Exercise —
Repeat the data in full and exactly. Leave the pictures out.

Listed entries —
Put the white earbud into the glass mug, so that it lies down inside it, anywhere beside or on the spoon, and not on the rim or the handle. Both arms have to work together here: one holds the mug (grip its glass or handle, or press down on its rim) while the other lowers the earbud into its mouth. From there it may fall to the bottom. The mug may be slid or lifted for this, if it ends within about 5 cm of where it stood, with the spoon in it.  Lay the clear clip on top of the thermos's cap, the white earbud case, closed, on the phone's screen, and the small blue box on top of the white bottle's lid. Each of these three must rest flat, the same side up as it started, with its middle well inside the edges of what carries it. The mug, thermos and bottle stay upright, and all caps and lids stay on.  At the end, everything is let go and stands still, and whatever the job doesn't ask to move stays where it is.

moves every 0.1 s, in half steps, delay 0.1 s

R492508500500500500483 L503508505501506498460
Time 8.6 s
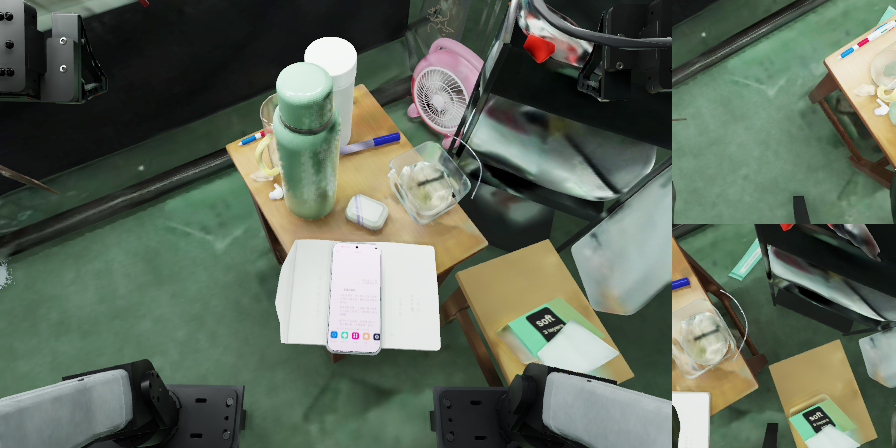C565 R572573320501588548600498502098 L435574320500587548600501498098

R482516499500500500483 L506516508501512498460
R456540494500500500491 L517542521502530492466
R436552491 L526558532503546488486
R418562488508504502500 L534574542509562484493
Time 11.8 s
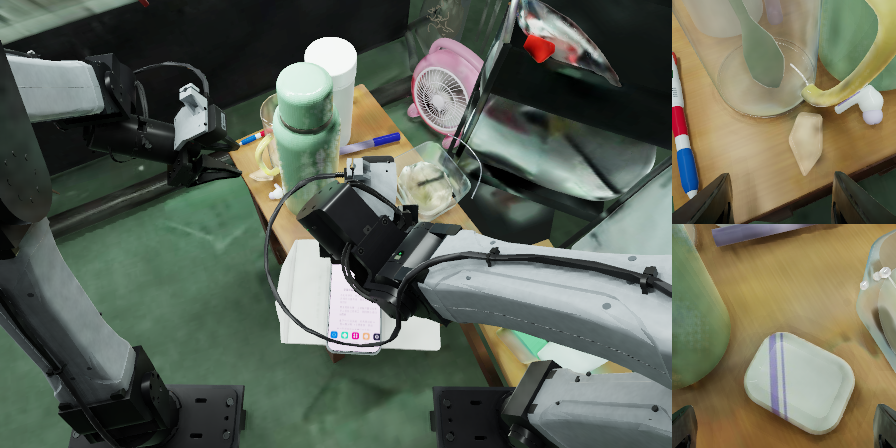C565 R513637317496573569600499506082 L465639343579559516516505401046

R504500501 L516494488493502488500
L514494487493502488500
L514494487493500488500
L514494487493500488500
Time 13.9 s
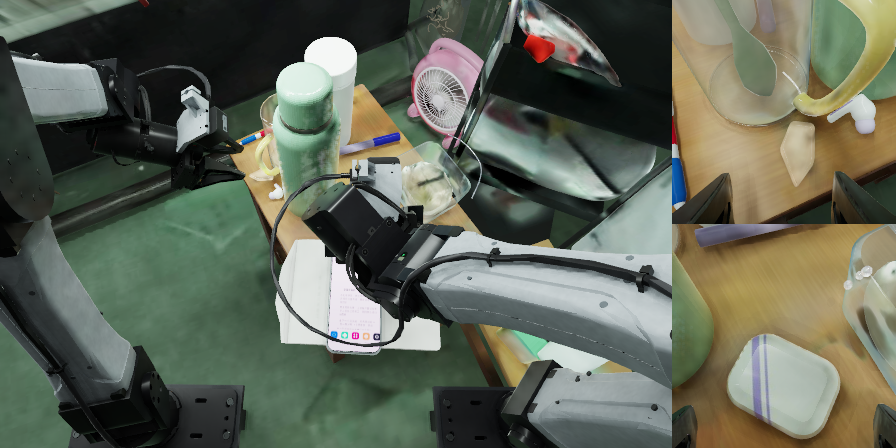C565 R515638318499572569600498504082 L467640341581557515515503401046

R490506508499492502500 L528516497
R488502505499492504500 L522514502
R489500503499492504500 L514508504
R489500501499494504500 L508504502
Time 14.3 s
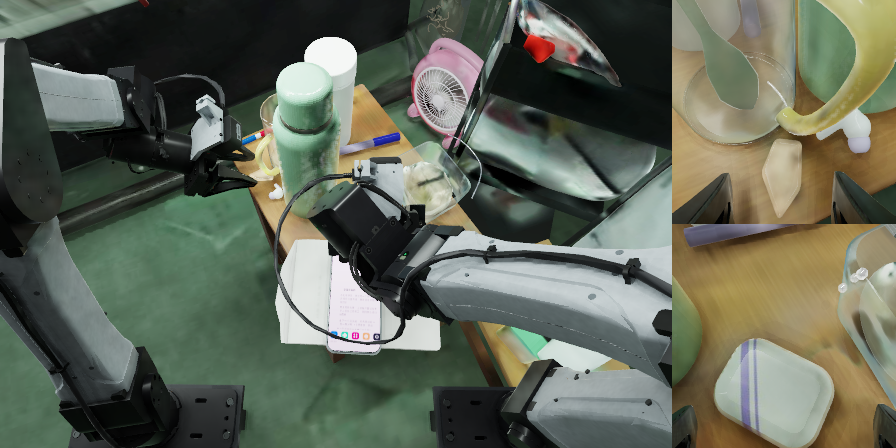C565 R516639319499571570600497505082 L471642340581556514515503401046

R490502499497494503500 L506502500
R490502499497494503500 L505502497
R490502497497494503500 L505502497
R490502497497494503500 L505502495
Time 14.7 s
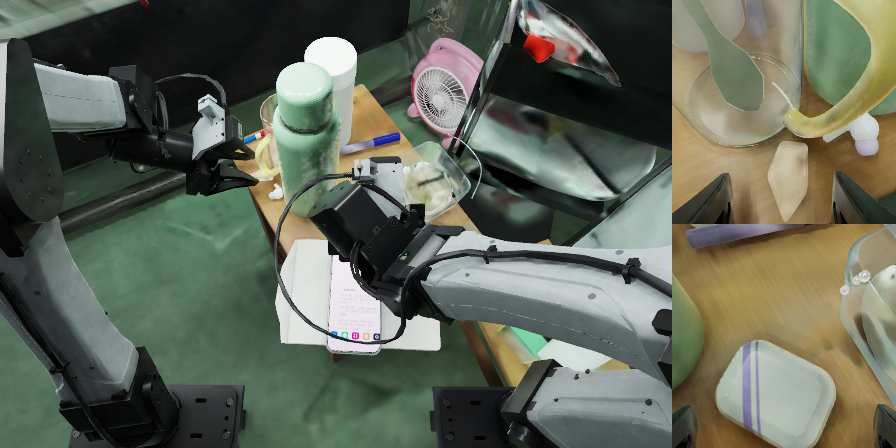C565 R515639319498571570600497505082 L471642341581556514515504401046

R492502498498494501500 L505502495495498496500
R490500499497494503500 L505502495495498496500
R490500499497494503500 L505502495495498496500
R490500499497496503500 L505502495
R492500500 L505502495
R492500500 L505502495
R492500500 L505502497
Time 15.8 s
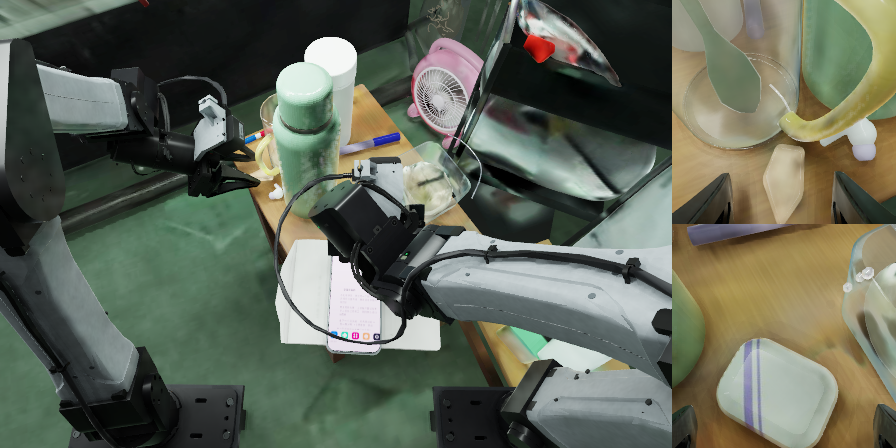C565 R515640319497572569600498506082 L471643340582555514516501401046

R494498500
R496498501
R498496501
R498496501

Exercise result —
Put the white earbud into the glass mug, so that it lies down inside it, anywhere beside or on the spoon, and not on the rim or the handle. Both arms have to work together here: one holds the mug (grip its glass or handle, or press down on its rim) while the other lowers the earbud into its mouth. From there it may fall to the bottom. The mug may be slid or lifted for this, if it ends within about 5 cm of where it stood, with the spoon in it.  Lay the clear clip on top of the thermos's cap, the white earbud case, closed, on the phone's screen, and the small blue box on top of the white bottle's lid. Each of these three must rest flat, the same side up as it started, with its middle well inside the edges of what carries it. The mug, thermos and bottle stay upright, and all caps and lids stay on.  At the end, everything is let go and stands still, and whatever the job doesn't ask to move stays where it is.

moves every 0.1 s, in half steps, delay 0.1 s

R492508500500500500483 L503508505501506498460
Time 8.6 s
C565 R572573320501588548600498502098 L435574320500587548600501498098

R482516499500500500483 L506516508501512498460
R456540494500500500491 L517542521502530492466
R436552491 L526558532503546488486
R418562488508504502500 L534574542509562484493
Time 11.8 s
C565 R513637317496573569600499506082 L465639343579559516516505401046

R504500501 L516494488493502488500
L514494487493502488500
L514494487493500488500
L514494487493500488500
Time 13.9 s
C565 R515638318499572569600498504082 L467640341581557515515503401046

R490506508499492502500 L528516497
R488502505499492504500 L522514502
R489500503499492504500 L514508504
R489500501499494504500 L508504502
Time 14.3 s
C565 R516639319499571570600497505082 L471642340581556514515503401046

R490502499497494503500 L506502500
R490502499497494503500 L505502497
R490502497497494503500 L505502497
R490502497497494503500 L505502495
Time 14.7 s
C565 R515639319498571570600497505082 L471642341581556514515504401046

R492502498498494501500 L505502495495498496500
R490500499497494503500 L505502495495498496500
R490500499497494503500 L505502495495498496500
R490500499497496503500 L505502495
R492500500 L505502495
R492500500 L505502495
R492500500 L505502497
Time 15.8 s
C565 R515640319497572569600498506082 L471643340582555514516501401046

R494498500
R496498501
R498496501
R498496501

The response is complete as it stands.